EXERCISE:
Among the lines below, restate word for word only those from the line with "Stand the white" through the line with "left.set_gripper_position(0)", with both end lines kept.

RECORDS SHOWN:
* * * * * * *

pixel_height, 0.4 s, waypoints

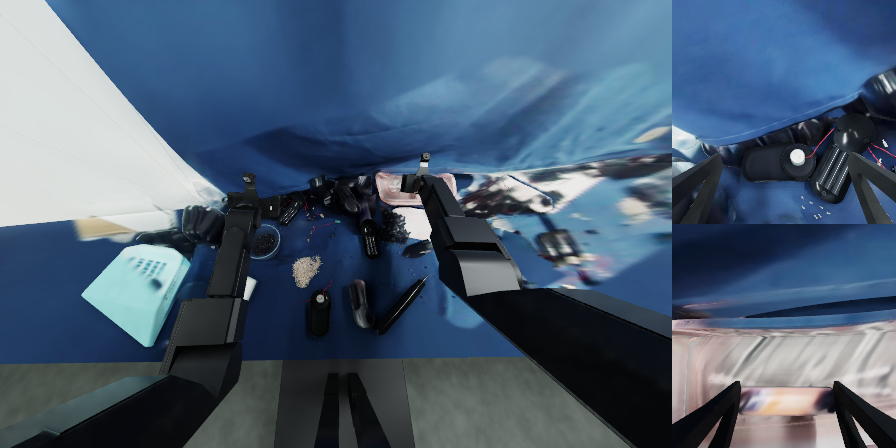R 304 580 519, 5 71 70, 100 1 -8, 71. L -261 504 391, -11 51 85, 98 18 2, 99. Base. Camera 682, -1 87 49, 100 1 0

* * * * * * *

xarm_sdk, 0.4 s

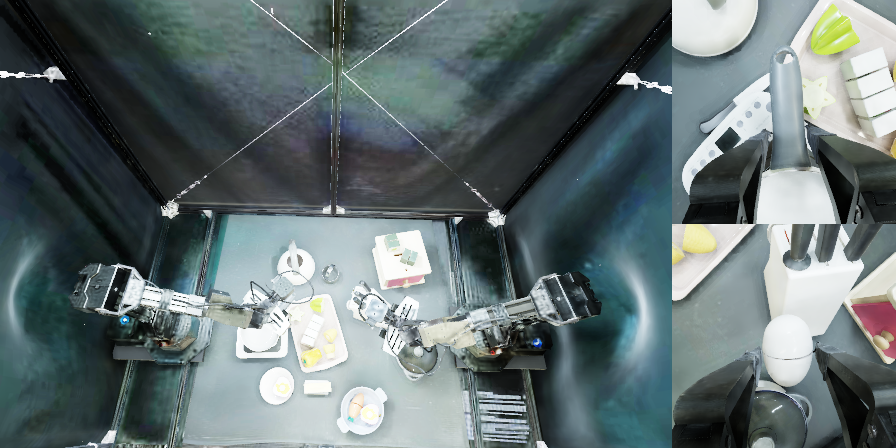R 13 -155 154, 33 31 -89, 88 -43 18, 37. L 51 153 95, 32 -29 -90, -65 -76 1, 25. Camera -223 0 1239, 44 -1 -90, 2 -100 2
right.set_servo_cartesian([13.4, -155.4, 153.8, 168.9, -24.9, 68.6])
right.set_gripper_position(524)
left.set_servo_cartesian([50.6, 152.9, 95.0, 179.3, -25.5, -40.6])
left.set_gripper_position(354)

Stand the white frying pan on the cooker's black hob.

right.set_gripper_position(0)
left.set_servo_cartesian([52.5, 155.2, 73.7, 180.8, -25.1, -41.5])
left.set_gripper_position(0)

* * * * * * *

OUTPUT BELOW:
Stand the white frying pan on the cooker's black hob.

right.set_gripper_position(0)
left.set_servo_cartesian([52.5, 155.2, 73.7, 180.8, -25.1, -41.5])
left.set_gripper_position(0)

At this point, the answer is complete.